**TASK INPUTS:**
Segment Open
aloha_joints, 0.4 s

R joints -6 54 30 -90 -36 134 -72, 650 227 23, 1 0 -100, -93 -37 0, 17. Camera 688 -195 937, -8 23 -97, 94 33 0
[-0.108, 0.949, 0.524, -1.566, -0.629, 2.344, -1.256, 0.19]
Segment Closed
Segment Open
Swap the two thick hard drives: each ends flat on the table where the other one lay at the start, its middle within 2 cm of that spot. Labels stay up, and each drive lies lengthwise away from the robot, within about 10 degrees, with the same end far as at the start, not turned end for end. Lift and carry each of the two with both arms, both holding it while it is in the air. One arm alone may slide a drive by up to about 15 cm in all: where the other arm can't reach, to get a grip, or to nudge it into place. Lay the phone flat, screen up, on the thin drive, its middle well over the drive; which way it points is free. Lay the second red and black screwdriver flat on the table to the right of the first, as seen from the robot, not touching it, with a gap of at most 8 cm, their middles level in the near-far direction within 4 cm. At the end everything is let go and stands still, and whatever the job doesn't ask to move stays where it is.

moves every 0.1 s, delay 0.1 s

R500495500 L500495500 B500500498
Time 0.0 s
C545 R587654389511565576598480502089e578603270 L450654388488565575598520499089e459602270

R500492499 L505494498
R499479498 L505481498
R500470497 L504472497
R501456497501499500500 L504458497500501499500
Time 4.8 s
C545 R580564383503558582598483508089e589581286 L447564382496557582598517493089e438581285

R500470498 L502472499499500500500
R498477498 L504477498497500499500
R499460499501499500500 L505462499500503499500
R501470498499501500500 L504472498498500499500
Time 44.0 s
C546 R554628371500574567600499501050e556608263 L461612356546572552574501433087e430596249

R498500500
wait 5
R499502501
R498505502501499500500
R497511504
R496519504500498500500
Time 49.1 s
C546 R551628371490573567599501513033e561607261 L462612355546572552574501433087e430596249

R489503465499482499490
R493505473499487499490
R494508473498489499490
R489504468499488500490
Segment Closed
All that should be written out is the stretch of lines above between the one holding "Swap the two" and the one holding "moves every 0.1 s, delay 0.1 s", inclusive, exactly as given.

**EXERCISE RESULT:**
Swap the two thick hard drives: each ends flat on the table where the other one lay at the start, its middle within 2 cm of that spot. Labels stay up, and each drive lies lengthwise away from the robot, within about 10 degrees, with the same end far as at the start, not turned end for end. Lift and carry each of the two with both arms, both holding it while it is in the air. One arm alone may slide a drive by up to about 15 cm in all: where the other arm can't reach, to get a grip, or to nudge it into place. Lay the phone flat, screen up, on the thin drive, its middle well over the drive; which way it points is free. Lay the second red and black screwdriver flat on the table to the right of the first, as seen from the robot, not touching it, with a gap of at most 8 cm, their middles level in the near-far direction within 4 cm. At the end everything is let go and stands still, and whatever the job doesn't ask to move stays where it is.

moves every 0.1 s, delay 0.1 s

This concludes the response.